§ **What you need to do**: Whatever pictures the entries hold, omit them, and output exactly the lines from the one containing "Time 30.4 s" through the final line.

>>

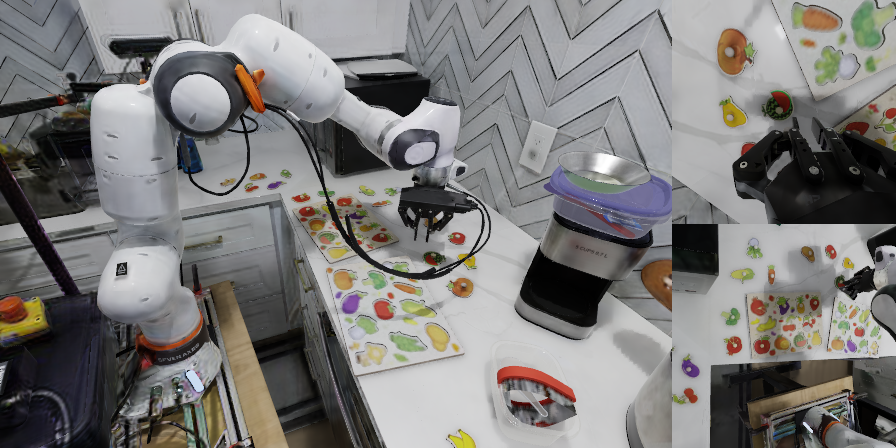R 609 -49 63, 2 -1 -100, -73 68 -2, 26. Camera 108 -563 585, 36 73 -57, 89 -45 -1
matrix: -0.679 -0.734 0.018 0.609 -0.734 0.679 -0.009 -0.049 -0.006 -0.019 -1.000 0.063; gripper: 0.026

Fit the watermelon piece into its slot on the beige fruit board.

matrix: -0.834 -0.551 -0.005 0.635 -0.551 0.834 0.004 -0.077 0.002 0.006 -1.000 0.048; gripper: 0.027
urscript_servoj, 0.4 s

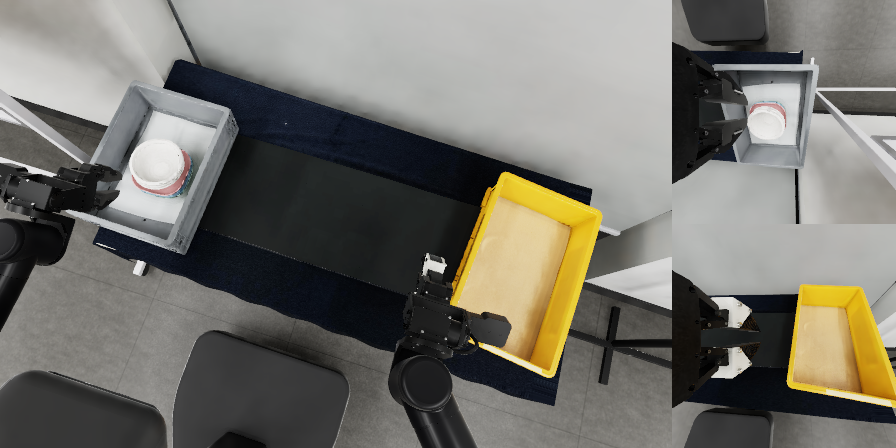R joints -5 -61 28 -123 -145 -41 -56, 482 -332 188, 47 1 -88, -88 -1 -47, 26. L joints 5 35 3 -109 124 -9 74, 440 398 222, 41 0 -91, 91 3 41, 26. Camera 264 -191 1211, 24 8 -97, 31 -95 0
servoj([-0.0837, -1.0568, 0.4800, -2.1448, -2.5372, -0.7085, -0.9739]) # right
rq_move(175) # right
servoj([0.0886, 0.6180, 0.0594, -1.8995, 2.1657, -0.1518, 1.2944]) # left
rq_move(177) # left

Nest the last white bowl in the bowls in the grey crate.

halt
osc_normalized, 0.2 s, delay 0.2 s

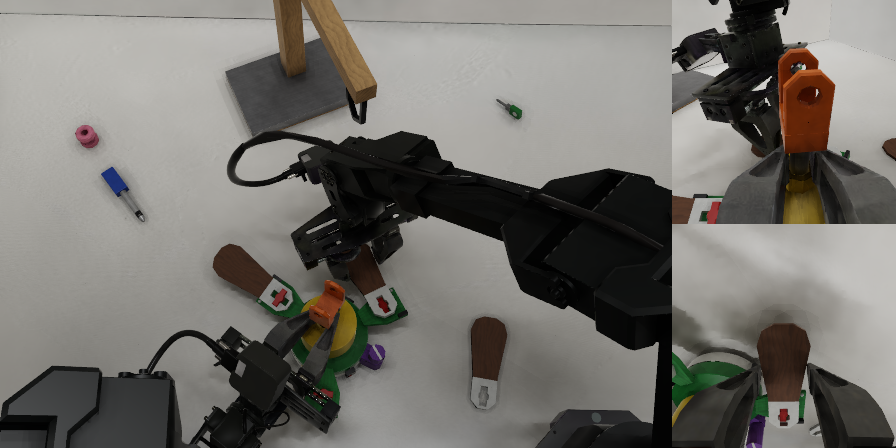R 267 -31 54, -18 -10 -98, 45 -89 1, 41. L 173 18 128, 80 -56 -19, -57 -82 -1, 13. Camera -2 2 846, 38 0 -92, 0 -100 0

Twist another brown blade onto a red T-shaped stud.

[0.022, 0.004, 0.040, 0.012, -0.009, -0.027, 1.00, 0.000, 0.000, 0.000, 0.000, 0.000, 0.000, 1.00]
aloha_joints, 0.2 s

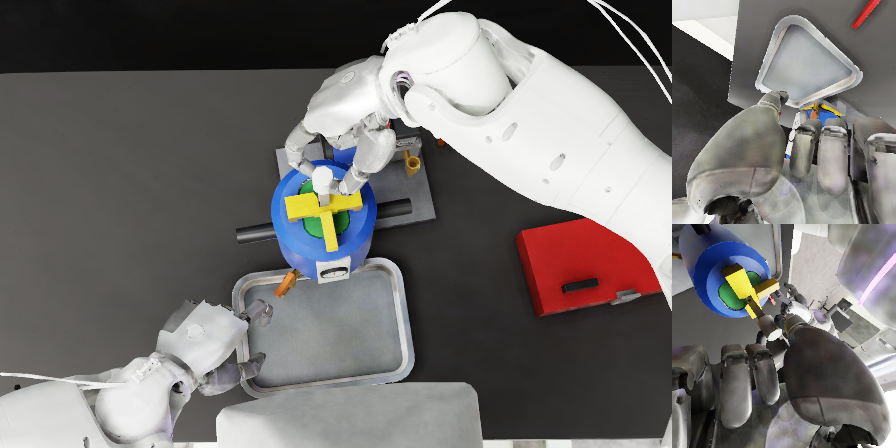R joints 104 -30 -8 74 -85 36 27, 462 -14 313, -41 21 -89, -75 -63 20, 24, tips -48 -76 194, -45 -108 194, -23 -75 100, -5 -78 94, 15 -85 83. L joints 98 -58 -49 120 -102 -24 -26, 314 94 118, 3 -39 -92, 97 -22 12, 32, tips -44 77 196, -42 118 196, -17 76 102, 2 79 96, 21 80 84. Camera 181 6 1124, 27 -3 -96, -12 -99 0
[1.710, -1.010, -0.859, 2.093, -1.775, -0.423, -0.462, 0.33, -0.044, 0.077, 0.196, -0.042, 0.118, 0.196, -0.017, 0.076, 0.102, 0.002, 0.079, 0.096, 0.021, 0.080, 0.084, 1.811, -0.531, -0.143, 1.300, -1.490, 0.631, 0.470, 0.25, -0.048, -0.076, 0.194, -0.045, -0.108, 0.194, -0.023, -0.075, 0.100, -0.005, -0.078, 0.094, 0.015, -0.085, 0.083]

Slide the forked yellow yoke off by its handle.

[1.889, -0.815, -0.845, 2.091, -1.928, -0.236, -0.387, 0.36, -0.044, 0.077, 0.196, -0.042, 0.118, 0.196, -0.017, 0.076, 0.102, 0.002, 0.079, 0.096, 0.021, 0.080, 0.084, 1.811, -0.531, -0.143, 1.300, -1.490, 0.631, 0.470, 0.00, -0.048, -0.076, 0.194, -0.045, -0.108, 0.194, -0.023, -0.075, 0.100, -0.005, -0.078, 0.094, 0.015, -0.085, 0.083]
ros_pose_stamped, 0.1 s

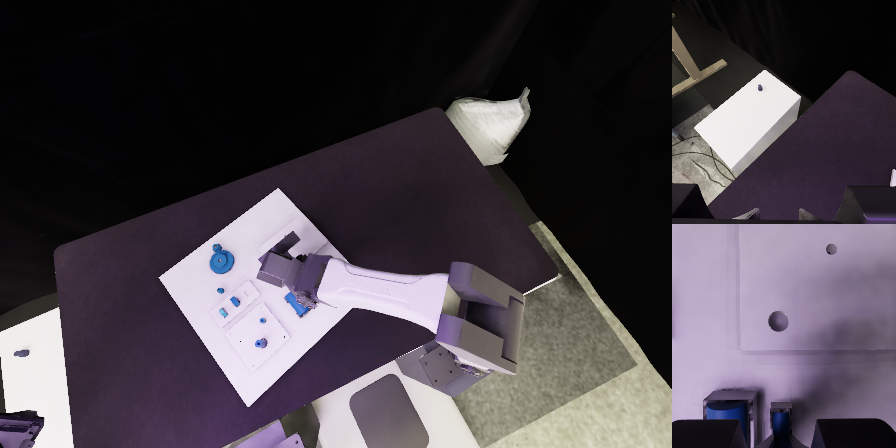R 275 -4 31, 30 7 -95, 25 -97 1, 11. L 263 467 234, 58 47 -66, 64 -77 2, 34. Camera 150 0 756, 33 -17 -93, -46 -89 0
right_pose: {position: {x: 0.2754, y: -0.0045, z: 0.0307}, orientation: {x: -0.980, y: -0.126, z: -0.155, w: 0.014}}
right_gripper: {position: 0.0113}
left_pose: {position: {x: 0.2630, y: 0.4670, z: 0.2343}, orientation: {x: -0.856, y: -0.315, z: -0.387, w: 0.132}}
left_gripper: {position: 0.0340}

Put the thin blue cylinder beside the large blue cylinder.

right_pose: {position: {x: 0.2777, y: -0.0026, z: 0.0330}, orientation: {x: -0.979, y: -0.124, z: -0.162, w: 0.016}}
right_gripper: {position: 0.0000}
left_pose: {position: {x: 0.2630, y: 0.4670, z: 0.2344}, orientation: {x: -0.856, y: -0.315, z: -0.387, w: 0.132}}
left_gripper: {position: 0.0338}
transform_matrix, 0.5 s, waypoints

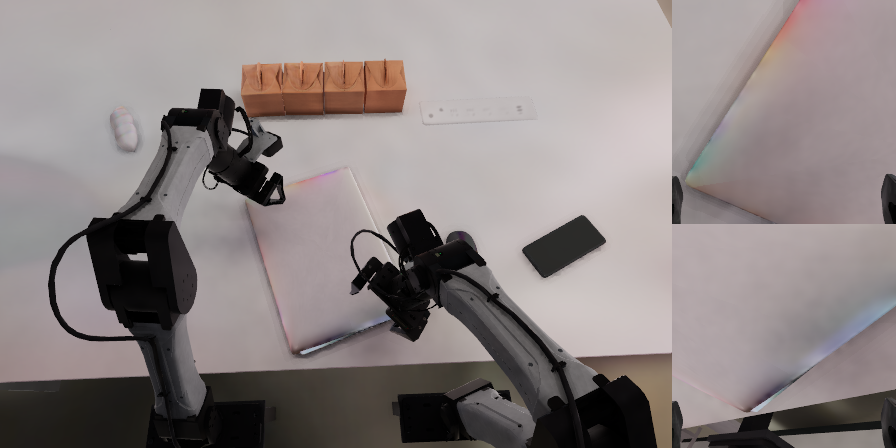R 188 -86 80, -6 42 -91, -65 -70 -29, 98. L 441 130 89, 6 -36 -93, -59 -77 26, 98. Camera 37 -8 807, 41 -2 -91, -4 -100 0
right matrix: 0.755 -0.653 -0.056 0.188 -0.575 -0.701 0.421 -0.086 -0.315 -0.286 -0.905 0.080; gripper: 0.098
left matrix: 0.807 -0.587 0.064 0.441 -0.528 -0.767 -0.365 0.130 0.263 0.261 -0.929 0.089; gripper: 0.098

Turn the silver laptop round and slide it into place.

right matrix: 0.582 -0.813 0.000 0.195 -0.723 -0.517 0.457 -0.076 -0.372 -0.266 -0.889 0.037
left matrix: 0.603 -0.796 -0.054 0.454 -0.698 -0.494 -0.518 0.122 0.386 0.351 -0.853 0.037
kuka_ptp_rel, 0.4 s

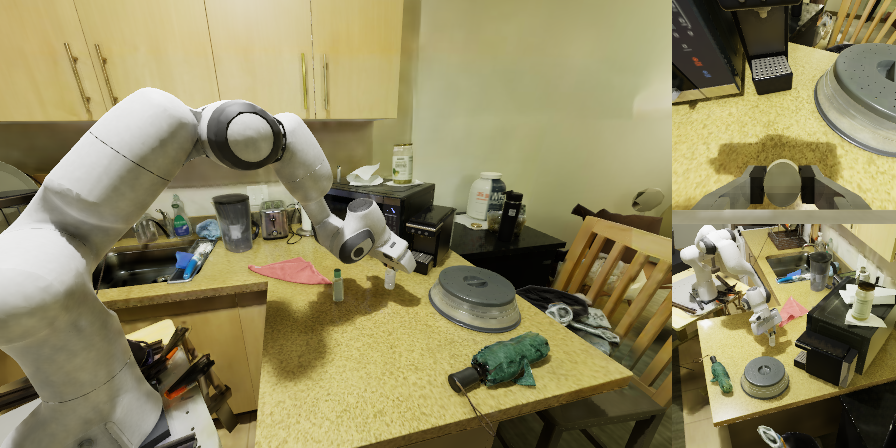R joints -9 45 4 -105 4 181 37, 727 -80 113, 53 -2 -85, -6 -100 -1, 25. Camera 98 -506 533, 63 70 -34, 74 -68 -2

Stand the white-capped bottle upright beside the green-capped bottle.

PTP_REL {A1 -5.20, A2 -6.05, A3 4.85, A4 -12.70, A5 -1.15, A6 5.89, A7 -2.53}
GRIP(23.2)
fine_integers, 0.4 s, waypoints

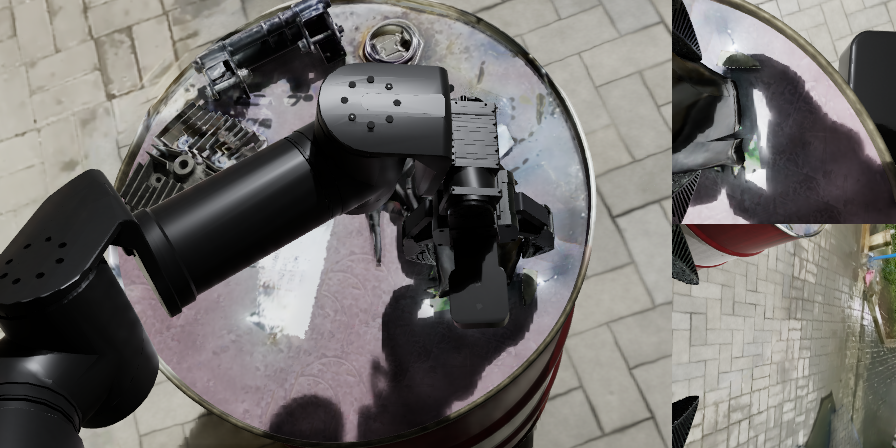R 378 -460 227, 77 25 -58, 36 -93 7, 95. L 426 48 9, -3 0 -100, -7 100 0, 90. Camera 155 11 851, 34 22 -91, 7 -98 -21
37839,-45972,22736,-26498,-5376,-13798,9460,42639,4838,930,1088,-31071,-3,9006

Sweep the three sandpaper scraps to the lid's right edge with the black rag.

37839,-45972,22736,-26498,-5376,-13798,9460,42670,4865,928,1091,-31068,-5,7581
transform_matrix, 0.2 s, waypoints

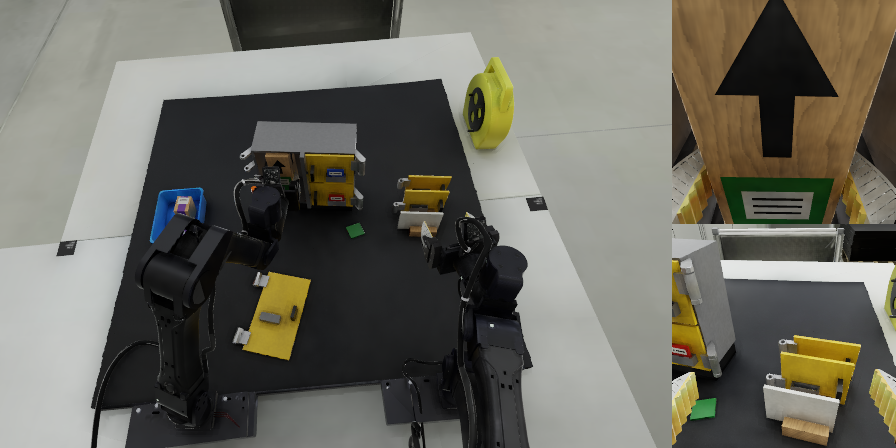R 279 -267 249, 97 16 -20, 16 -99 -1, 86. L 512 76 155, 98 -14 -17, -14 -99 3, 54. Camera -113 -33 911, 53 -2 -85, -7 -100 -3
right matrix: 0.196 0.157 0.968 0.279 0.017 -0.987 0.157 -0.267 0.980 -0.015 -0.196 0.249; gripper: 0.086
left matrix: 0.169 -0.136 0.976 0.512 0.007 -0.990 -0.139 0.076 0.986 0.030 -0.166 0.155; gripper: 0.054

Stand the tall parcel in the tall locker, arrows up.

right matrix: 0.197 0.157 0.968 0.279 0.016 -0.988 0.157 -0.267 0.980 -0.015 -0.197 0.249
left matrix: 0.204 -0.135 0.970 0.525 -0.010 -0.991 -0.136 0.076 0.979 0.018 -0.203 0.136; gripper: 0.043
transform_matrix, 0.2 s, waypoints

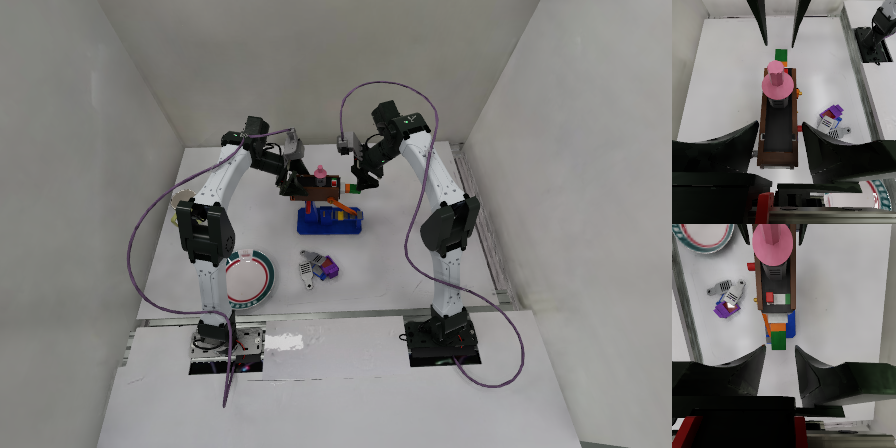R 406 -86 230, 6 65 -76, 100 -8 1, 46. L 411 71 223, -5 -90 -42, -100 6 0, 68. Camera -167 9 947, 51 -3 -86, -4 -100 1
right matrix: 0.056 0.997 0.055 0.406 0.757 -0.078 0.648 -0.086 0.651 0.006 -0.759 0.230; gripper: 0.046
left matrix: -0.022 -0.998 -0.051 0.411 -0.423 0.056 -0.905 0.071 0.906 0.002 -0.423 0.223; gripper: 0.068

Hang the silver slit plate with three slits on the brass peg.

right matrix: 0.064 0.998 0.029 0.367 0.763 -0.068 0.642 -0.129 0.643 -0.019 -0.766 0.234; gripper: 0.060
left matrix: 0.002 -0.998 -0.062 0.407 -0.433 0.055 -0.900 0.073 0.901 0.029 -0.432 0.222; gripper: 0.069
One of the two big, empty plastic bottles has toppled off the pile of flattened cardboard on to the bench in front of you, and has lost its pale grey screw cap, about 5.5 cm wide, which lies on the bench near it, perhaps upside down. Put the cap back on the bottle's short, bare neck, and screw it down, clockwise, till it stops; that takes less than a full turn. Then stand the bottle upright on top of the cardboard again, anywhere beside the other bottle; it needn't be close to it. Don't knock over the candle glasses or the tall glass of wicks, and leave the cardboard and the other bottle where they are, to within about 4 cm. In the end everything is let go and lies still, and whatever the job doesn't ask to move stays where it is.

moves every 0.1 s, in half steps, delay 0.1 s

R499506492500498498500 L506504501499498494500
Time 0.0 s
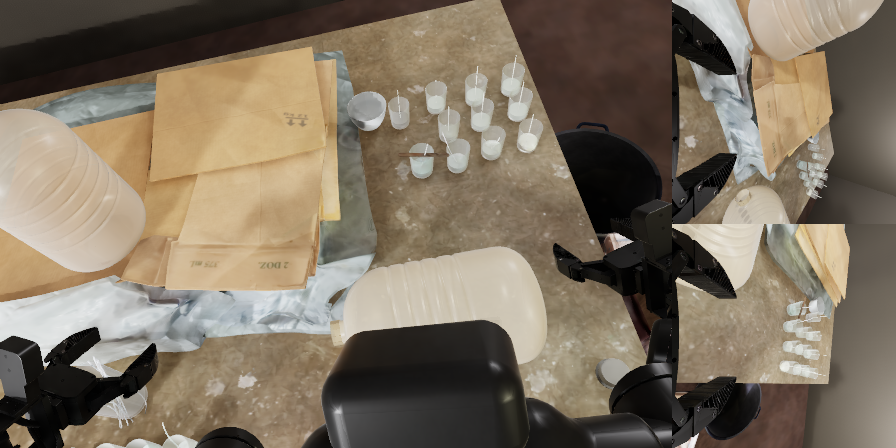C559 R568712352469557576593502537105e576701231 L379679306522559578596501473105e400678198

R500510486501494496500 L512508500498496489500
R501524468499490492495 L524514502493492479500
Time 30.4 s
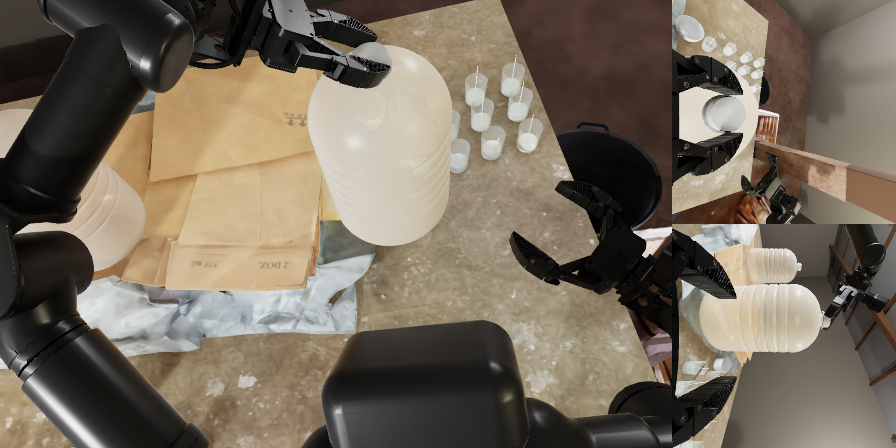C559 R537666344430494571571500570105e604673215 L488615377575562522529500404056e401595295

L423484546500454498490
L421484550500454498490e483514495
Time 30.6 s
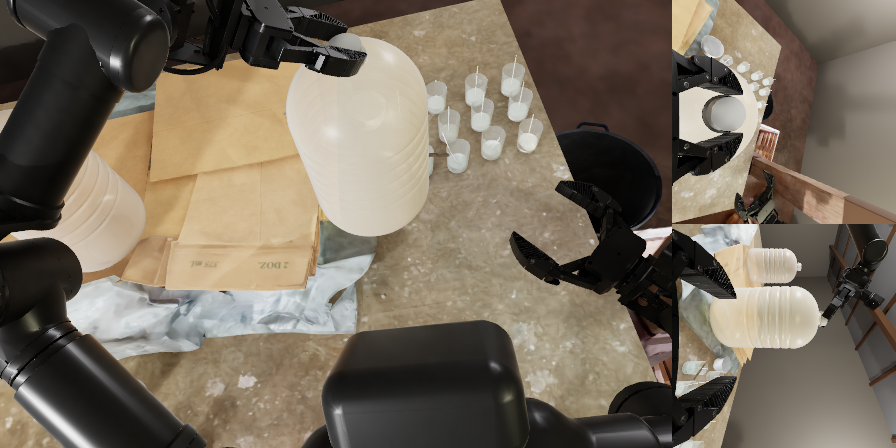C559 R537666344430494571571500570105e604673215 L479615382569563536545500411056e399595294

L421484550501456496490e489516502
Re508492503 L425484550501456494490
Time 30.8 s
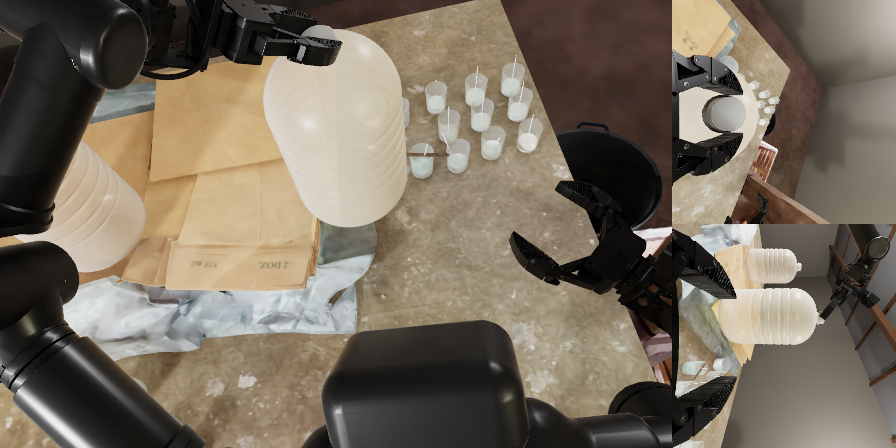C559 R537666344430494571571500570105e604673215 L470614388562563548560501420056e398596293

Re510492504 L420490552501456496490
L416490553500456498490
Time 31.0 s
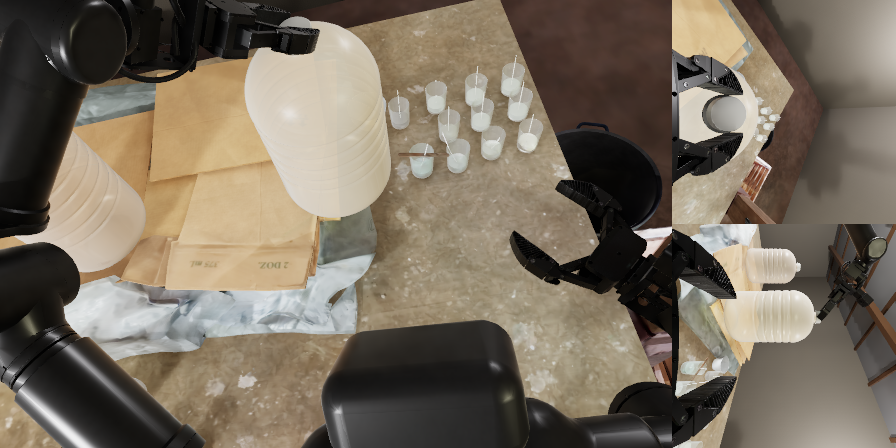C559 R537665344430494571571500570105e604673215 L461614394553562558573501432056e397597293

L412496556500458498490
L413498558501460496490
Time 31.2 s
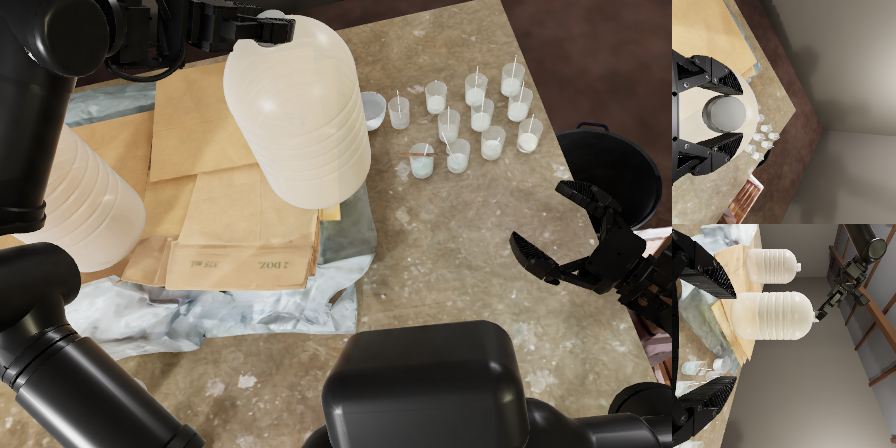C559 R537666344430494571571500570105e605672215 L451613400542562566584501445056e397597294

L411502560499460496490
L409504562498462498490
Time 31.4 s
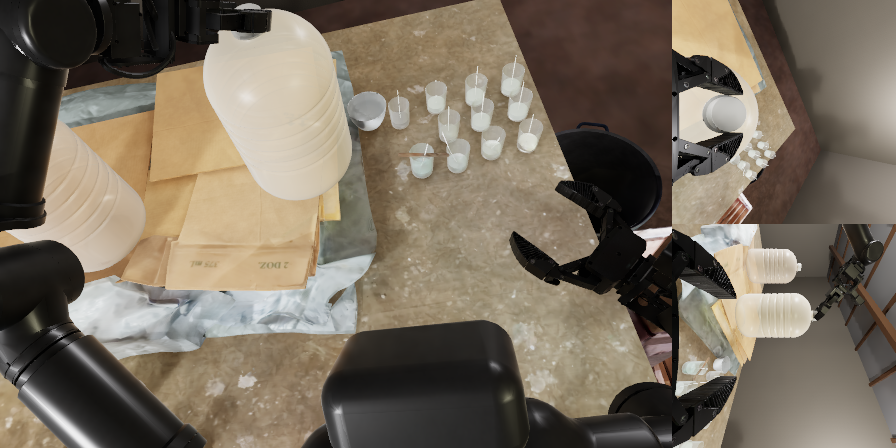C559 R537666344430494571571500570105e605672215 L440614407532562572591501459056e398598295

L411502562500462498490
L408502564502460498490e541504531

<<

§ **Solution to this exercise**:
Time 30.4 s
C559 R537666344430494571571500570105e604673215 L488615377575562522529500404056e401595295

L423484546500454498490
L421484550500454498490e483514495
Time 30.6 s
C559 R537666344430494571571500570105e604673215 L479615382569563536545500411056e399595294

L421484550501456496490e489516502
Re508492503 L425484550501456494490
Time 30.8 s
C559 R537666344430494571571500570105e604673215 L470614388562563548560501420056e398596293

Re510492504 L420490552501456496490
L416490553500456498490
Time 31.0 s
C559 R537665344430494571571500570105e604673215 L461614394553562558573501432056e397597293

L412496556500458498490
L413498558501460496490
Time 31.2 s
C559 R537666344430494571571500570105e605672215 L451613400542562566584501445056e397597294

L411502560499460496490
L409504562498462498490
Time 31.4 s
C559 R537666344430494571571500570105e605672215 L440614407532562572591501459056e398598295

L411502562500462498490
L408502564502460498490e541504531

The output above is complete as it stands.